Common external fixators include plaster splints and small splints. Continuous traction (such as bone traction and skin traction) also has the function of reducing, braking, and correcting deformities, and is also a form of external fixation. In addition, external pinning fixation, which involves piercing the bone ends with steel needles and attaching external stents, is also a form of external fixation. It is mainly used for severe open fractures and severe soft tissue contusions, where external fixation is not possible and surgical internal fixation is difficult.

An external fixator is a device used to fix the affected limb externally. It holds the limb in the desired therapeutic position to facilitate the repair of fractures and other soft tissues.
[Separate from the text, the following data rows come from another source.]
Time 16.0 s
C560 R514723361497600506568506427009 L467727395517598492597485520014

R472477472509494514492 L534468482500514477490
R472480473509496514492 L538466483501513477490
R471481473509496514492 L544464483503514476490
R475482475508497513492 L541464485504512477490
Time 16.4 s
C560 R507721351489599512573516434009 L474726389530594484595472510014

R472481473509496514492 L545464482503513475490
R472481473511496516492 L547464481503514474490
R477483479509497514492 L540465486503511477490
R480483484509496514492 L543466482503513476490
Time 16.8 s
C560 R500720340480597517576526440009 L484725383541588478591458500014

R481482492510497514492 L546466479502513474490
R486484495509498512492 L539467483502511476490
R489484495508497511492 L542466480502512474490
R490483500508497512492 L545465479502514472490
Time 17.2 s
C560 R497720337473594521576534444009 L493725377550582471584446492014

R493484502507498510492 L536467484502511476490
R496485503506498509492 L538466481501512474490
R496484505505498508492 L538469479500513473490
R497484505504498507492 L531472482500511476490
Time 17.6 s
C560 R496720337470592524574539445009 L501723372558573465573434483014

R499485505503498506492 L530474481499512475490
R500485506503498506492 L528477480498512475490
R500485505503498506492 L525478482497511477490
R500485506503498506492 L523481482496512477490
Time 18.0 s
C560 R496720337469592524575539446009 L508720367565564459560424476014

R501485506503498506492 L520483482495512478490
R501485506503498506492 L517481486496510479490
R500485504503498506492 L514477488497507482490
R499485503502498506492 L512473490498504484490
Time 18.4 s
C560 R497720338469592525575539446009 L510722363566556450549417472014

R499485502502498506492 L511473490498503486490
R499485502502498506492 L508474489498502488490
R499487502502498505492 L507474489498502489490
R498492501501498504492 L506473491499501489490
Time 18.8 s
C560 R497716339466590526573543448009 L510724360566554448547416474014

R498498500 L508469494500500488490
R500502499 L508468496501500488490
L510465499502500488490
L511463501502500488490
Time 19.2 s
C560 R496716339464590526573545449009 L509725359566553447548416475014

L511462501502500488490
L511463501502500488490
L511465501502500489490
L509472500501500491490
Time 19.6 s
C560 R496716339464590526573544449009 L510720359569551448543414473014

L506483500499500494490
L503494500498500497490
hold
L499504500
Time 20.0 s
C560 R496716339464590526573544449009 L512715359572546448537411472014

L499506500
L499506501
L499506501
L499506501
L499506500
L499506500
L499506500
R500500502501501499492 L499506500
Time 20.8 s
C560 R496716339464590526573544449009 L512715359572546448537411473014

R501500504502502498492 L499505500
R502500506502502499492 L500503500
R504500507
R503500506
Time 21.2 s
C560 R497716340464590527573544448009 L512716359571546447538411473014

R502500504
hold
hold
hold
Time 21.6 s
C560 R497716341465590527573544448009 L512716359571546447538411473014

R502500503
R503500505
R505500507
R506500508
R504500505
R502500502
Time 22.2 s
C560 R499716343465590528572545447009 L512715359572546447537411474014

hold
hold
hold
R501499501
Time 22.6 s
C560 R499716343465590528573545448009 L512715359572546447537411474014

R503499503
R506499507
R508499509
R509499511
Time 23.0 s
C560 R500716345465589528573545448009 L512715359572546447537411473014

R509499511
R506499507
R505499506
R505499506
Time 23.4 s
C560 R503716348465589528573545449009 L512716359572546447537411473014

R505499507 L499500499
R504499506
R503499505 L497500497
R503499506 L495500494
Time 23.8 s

The purpose of an external fixator is to maintain a certain position to facilitate the repair of fractures and other soft tissues.
II.What is the procedure for external fixation?

External fixation is an orthopedic procedure used to treat bone conditions like fractures and dislocations. Here’s a concise summary:
Fracture Reduction:
Reduction involves traction and manual rotation to correct pelvic displacements. For sacroiliac joint issues, the surgeon pushes the ilium toward the foot and spine. Bone traction is done by inserting a needle into the femoral condyle. In non-emergency cases, lower limb traction with 15-20 kg weight is used first. After reduction, a pelvic external fixator is applied, with 10 kg traction for 4-6 weeks. For anterior ring fractures without hemipelvic dislocation, only an external fixator is needed, not lower limb traction.

Needling:
Identify bony landmarks like the iliac crest and anterior superior iliac spine. Kirschner wires are inserted percutaneously along the lateral iliac wall to determine the inclination of the iliac crest. Fixation pins are placed between the inner and outer iliac plates. Three 3mm wires are inserted in a parallel row along each iliac crest. A 5mm incision is made 2 cm posterior to the anterior superior iliac spine. Pins are inserted midway along the iliac crest into the medullary cavity, angled 15°-20° to the sagittal plane, pointing medially and downward, and secured approximately 5-6 cm deep.